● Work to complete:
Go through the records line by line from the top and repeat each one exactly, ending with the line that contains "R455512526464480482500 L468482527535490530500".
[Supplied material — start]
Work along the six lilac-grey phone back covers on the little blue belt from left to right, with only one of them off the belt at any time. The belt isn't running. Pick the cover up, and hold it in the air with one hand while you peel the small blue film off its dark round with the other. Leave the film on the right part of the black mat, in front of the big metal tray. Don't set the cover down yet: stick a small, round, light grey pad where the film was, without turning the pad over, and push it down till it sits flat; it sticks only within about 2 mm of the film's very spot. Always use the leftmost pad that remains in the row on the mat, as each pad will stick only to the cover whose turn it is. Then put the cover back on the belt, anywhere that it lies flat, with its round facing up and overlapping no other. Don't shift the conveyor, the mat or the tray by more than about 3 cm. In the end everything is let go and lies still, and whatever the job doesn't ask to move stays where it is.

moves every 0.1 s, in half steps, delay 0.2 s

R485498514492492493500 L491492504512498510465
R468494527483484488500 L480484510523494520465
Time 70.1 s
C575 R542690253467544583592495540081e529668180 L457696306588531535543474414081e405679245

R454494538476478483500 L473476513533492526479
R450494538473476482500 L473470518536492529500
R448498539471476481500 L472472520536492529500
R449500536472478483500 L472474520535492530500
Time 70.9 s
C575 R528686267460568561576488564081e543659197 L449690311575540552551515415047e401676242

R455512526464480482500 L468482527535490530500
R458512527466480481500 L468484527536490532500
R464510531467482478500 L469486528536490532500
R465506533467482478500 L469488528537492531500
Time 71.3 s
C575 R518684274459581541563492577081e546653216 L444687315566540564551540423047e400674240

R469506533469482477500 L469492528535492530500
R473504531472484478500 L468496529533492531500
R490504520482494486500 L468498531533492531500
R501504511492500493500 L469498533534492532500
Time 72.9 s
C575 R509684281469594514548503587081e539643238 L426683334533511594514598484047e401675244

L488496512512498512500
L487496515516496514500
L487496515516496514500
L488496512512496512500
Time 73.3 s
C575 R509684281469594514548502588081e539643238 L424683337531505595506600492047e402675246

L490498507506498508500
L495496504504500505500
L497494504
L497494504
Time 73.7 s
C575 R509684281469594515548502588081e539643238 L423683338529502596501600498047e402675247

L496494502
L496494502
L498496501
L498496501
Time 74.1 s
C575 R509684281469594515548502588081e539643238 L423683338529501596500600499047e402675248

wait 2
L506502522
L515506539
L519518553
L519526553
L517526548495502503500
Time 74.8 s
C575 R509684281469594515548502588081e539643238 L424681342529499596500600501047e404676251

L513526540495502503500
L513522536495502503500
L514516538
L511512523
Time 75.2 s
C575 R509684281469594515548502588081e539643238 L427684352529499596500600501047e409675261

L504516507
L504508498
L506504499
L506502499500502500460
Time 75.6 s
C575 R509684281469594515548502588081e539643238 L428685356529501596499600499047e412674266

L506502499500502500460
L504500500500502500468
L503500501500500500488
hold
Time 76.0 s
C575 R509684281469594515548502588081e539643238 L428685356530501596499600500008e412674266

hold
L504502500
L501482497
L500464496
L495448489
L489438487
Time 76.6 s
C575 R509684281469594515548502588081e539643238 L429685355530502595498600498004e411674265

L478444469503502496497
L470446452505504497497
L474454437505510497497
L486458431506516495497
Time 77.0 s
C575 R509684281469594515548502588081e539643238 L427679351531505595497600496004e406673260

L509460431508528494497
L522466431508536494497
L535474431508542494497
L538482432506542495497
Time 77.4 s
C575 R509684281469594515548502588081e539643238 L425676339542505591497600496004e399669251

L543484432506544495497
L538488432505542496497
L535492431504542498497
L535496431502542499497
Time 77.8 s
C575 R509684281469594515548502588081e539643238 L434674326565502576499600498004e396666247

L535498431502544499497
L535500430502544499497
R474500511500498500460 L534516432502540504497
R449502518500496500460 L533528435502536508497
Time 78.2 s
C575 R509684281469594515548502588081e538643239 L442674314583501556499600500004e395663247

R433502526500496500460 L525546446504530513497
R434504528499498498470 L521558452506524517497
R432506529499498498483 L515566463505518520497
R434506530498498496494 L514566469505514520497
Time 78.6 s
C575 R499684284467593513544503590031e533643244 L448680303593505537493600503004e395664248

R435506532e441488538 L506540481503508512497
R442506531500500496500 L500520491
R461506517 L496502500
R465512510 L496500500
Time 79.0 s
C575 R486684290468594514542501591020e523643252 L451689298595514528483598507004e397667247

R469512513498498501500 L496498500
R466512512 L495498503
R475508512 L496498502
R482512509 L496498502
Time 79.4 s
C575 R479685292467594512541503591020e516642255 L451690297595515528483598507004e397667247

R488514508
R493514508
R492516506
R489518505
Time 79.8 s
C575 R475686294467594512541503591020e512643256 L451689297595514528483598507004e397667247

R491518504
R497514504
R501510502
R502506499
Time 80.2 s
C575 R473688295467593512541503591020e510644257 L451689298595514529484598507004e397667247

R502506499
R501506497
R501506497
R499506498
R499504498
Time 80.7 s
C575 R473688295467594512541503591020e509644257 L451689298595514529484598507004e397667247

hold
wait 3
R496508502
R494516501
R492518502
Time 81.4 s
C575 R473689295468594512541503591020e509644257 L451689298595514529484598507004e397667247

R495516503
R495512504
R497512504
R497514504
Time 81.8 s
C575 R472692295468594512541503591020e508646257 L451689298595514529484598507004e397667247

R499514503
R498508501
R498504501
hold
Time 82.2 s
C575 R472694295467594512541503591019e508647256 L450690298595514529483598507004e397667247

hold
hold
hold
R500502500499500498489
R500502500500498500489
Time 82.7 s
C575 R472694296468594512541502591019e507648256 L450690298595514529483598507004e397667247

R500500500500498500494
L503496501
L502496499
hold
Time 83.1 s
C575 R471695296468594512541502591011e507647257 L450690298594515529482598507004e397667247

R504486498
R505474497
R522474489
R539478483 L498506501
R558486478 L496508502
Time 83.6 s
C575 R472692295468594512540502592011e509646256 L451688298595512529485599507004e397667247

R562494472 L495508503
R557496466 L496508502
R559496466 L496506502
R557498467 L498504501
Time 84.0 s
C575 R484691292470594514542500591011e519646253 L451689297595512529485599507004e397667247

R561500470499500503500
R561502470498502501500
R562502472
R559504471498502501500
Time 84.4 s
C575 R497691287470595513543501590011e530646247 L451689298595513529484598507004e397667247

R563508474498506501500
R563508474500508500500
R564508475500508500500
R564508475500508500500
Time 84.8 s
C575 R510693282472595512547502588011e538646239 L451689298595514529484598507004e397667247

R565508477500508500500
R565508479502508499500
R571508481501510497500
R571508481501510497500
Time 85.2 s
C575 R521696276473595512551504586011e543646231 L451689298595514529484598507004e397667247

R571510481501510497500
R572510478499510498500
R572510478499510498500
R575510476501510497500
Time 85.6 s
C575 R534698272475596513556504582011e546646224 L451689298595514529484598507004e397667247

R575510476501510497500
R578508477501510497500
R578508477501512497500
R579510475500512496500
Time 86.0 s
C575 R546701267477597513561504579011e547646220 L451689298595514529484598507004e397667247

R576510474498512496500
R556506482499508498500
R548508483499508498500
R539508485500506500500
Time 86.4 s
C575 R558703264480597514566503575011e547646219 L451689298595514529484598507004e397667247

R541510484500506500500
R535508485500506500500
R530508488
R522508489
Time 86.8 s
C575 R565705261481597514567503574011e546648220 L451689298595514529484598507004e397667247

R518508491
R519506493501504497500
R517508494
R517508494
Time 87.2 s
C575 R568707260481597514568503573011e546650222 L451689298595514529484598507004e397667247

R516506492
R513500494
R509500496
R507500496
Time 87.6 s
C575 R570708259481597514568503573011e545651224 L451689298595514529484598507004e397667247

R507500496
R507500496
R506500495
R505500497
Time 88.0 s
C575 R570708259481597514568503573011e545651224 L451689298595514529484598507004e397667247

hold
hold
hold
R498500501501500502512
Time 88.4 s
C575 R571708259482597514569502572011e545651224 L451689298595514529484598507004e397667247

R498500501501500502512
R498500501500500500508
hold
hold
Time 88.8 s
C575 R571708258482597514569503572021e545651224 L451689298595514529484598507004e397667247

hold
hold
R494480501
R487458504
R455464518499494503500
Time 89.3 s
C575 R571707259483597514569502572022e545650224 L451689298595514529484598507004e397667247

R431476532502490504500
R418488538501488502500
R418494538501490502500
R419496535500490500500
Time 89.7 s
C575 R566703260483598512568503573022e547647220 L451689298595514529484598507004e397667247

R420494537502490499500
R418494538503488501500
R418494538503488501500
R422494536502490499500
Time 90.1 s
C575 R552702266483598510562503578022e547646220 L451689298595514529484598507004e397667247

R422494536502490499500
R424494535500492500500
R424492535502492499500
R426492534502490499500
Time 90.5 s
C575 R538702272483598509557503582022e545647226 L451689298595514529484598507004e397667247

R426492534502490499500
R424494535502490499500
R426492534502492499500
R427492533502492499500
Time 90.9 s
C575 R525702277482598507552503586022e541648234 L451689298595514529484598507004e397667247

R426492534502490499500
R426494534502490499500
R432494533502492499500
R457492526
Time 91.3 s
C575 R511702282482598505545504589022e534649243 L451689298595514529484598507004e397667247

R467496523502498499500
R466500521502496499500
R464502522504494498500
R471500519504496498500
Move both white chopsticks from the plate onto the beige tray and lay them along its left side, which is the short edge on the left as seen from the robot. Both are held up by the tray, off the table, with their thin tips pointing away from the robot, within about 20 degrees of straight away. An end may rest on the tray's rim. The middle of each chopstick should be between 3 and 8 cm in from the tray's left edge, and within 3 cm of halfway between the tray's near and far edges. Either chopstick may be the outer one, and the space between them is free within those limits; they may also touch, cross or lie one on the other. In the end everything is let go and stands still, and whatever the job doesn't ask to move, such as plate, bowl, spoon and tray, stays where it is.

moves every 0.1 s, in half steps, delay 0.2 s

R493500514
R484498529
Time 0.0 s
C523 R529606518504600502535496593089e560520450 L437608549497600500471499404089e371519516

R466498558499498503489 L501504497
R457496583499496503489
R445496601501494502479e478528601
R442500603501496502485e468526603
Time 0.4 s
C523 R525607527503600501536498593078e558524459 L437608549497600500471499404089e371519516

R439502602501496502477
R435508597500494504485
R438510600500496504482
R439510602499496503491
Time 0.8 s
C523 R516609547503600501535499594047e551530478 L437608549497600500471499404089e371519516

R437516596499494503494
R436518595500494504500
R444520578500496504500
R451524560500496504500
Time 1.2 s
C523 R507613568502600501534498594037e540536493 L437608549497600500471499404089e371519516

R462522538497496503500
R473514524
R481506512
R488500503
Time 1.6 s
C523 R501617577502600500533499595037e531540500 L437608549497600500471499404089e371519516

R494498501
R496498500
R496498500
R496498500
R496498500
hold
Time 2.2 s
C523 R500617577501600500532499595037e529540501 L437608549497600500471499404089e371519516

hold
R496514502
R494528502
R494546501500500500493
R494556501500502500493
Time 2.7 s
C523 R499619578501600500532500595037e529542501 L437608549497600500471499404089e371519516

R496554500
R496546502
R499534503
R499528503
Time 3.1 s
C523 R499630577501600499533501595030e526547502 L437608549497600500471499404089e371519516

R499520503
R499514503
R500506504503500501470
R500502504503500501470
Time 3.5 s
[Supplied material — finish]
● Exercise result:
Work along the six lilac-grey phone back covers on the little blue belt from left to right, with only one of them off the belt at any time. The belt isn't running. Pick the cover up, and hold it in the air with one hand while you peel the small blue film off its dark round with the other. Leave the film on the right part of the black mat, in front of the big metal tray. Don't set the cover down yet: stick a small, round, light grey pad where the film was, without turning the pad over, and push it down till it sits flat; it sticks only within about 2 mm of the film's very spot. Always use the leftmost pad that remains in the row on the mat, as each pad will stick only to the cover whose turn it is. Then put the cover back on the belt, anywhere that it lies flat, with its round facing up and overlapping no other. Don't shift the conveyor, the mat or the tray by more than about 3 cm. In the end everything is let go and lies still, and whatever the job doesn't ask to move stays where it is.

moves every 0.1 s, in half steps, delay 0.2 s

R485498514492492493500 L491492504512498510465
R468494527483484488500 L480484510523494520465
Time 70.1 s
C575 R542690253467544583592495540081e529668180 L457696306588531535543474414081e405679245

R454494538476478483500 L473476513533492526479
R450494538473476482500 L473470518536492529500
R448498539471476481500 L472472520536492529500
R449500536472478483500 L472474520535492530500
Time 70.9 s
C575 R528686267460568561576488564081e543659197 L449690311575540552551515415047e401676242

R455512526464480482500 L468482527535490530500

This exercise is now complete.